NIOSH strongly supports the concept of a hierarchy of controls, which is the foundation of current practice for preventing exposures to hazards in the workplace. Substitution, administrative controls and work practices, and engineering controls because of their greater reliability should receive the highest priority. However, when the effectiveness and reliability of other control measures are not known, cannot completely control the hazard, or cannot be assured under all conditions that can be reasonably anticipated, personal respiratory protection is an essential addition to the armamentarium of control. This is why surgical masks for patient-care personnel have been traditionally indicated for infectious diseases such as Lassa fever, Marburg virus disease, smallpox, and tuberculosis in combination with special-ventilation private rooms (52). The purpose of masks for patientcare personnel have been explained as follows (52):

In general, masks are recommended to prevent transmission of infectious agents through the air. Masks protect the wearer from inhaling 1) large-particle aerosols (droplets) that are transmitted by close contact and generally travel only short distances (about 3 feet) and 2) small-particle aerosols (droplet nuclei) that remain suspended in the air and thus travel longer distances . . . If the infection is transmitted over longer distances by air, we recommend masks for all persons entering the room.
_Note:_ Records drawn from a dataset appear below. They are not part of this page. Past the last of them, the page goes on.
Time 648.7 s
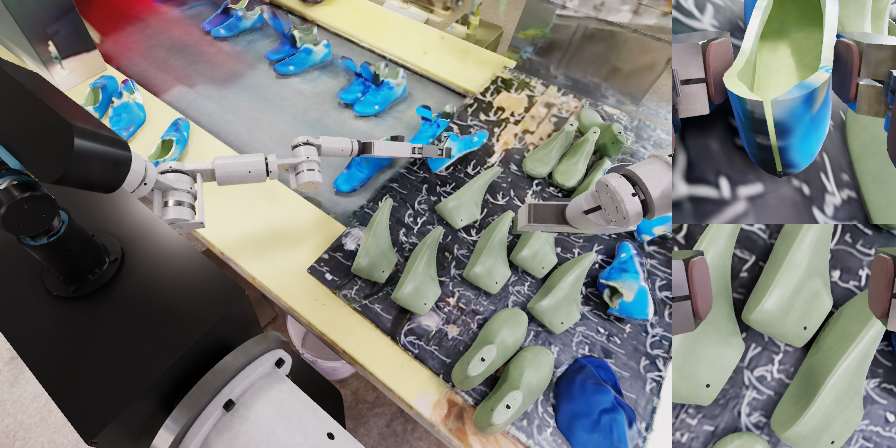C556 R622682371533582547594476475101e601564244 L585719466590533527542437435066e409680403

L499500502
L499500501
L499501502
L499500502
At the present time, the exposure of workers to aerosolized TB droplet nuclei cannot be completely controlled at the infectious source nor is it plausible that exposures can be completely prevented by interrupting the pathway of contagious emissions between a person with infectious tuberculosis and workers nearby in the same room. Also at present, it appears impossible to determine the quantitative efficacy and reliability of each available control method. Hence it is impossible to assure that health-care-facility workers will not be exposed to some aerosolized droplet nuclei at certain locations and during certain procedures. If an infectious person is there, the risk of infection is assumed to exist.

Therefore, for a limited range of locations and procedures, the full hierarchy of controls is necessary. For tuberculosis, these measures include the use of effective and reliable personal respiratory protection in addition to the administrative and engineering controls. Respirators can never be considered an adequate substitute for administrative and engineering controls. These NIOSH guidelines for the selection and use of respirators assume that all indicated administrative and engineering isolation precautions have been rigorously implemented as a prerequisite.